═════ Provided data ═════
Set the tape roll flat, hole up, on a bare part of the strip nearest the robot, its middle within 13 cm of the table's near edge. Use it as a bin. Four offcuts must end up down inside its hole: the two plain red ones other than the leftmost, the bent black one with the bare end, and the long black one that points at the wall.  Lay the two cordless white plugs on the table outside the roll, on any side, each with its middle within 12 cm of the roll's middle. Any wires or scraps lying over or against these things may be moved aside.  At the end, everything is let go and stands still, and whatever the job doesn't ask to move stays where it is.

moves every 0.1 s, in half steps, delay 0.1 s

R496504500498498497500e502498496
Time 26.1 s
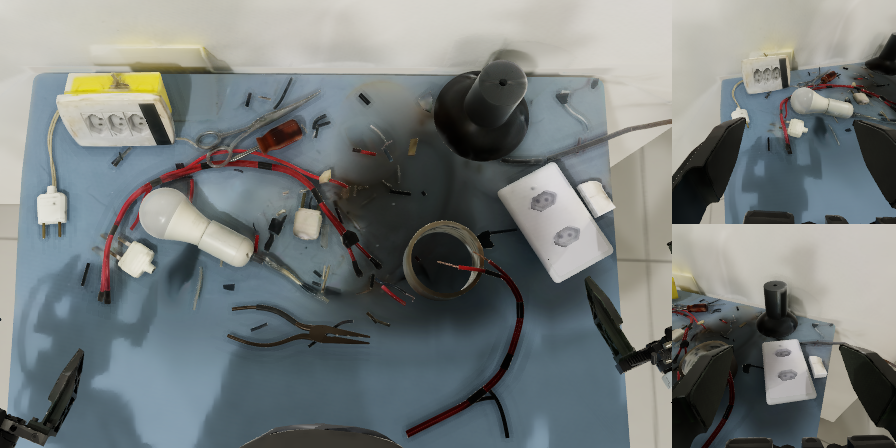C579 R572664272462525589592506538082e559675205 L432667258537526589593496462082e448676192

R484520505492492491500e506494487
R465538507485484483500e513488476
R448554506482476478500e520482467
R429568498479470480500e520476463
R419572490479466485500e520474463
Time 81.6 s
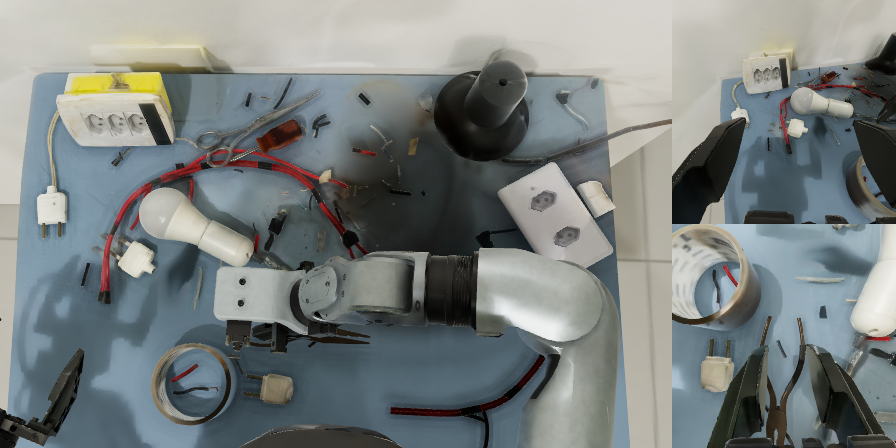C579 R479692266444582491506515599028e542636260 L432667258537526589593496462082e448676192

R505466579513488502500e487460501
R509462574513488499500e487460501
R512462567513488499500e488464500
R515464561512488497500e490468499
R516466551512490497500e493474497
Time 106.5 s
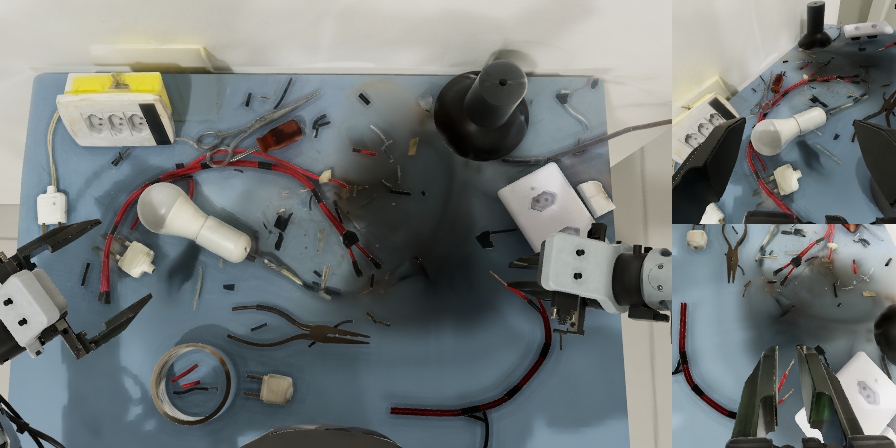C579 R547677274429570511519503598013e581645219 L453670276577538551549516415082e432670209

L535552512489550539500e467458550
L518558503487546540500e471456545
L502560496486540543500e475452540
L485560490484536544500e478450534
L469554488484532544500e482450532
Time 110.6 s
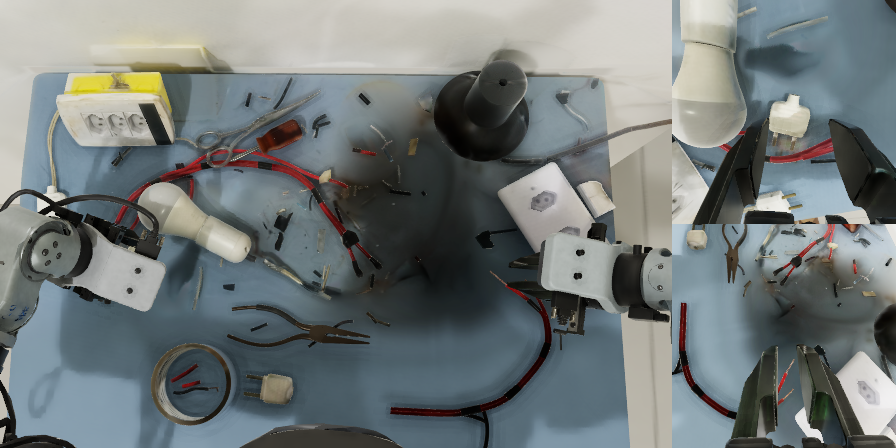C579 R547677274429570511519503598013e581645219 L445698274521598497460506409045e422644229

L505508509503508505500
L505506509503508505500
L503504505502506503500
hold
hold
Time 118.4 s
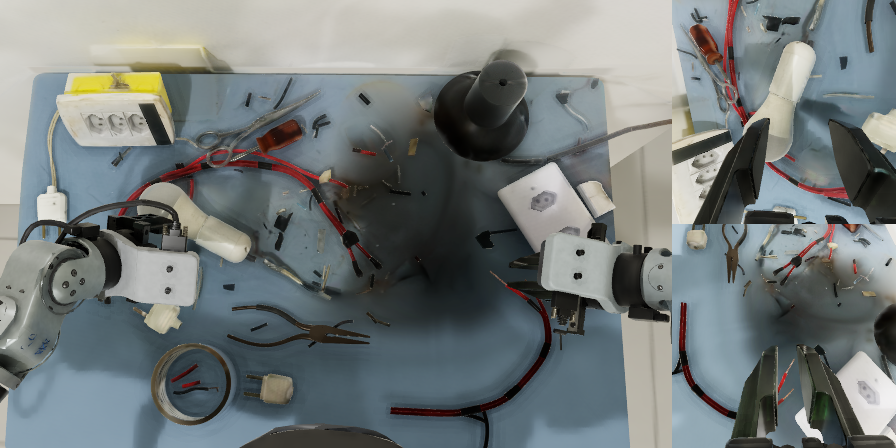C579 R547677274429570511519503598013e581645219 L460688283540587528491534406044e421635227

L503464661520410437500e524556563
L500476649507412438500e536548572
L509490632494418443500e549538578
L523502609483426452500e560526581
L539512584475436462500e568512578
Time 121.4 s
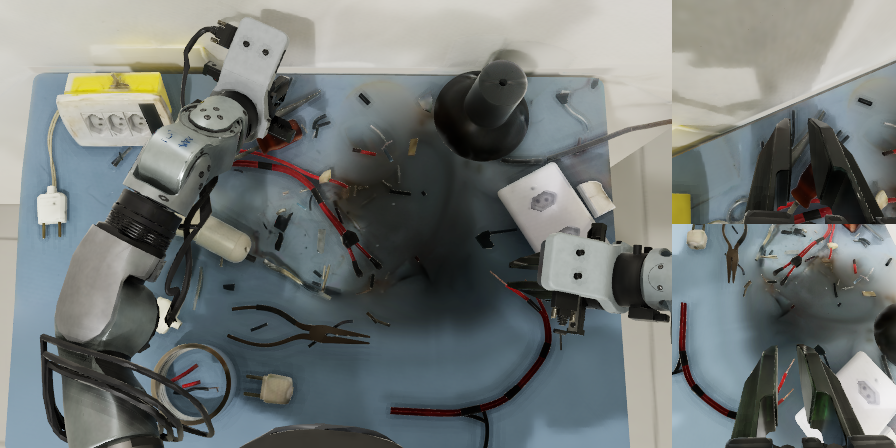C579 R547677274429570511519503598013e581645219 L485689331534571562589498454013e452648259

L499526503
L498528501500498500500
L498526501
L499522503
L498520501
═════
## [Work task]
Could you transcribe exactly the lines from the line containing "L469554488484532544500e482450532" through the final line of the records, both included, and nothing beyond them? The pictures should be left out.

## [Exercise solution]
L469554488484532544500e482450532
Time 110.6 s
C579 R547677274429570511519503598013e581645219 L445698274521598497460506409045e422644229

L505508509503508505500
L505506509503508505500
L503504505502506503500
hold
hold
Time 118.4 s
C579 R547677274429570511519503598013e581645219 L460688283540587528491534406044e421635227

L503464661520410437500e524556563
L500476649507412438500e536548572
L509490632494418443500e549538578
L523502609483426452500e560526581
L539512584475436462500e568512578
Time 121.4 s
C579 R547677274429570511519503598013e581645219 L485689331534571562589498454013e452648259

L499526503
L498528501500498500500
L498526501
L499522503
L498520501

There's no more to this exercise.